If you're interested in repeating the experiment with additional APIs or alternative tools, I'd genuinely like to see the results.

Different datasets may produce different conclusions.


Final Thoughts

The biggest takeaway from this benchmark wasn't that one tool "won."

It was that different tools optimize for different priorities.

If you want lightweight contract verification with minimal setup, Dredd remains a solid choice.

If your goal is deep property-based exploration and fuzzing, Schemathesis continues to be one of the strongest open-source options available.

If you're looking to reduce manual test authoring, enrich diagnostics, and integrate AI-assisted contract validation into larger engineering workflows, our own runner performed well—but it also comes with trade-offs in startup time and ecosystem maturity.

Benchmarks are most valuable when they expose strengths and weaknesses honestly.

If you've run similar comparisons—or think our methodology could be improved—I’d love to hear your feedback. Engineering benchmarks get better through discussion, not by pretending they’re definitive.

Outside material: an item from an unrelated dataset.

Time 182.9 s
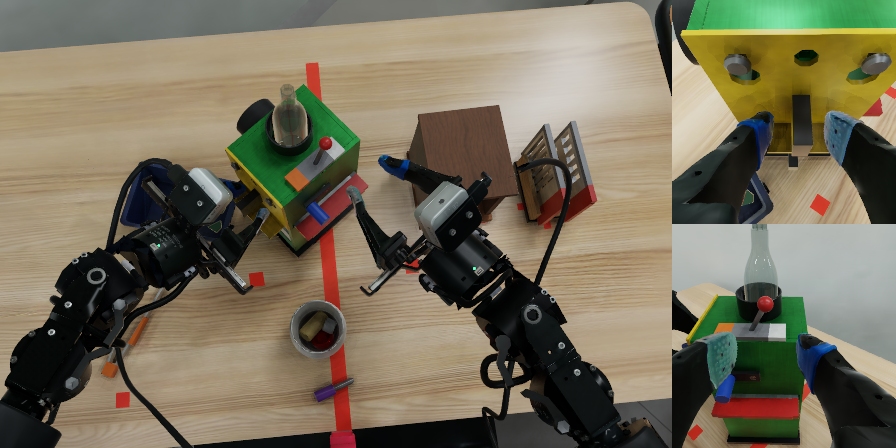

Appendix A — Raw Benchmark Data

For transparency, the benchmark included:

  • 30 OpenAPI specifications
  • 150 total benchmark runs (5 per tool, per spec)
  • Median timings for all reported metrics
  • Default tool configurations unless otherwise noted

Future iterations will expand the dataset to include larger enterprise specifications, APIs with extensive polymorphism (oneOf/anyOf), and specifications with intentionally malformed schemas to evaluate tool resilience under less-than-ideal conditions.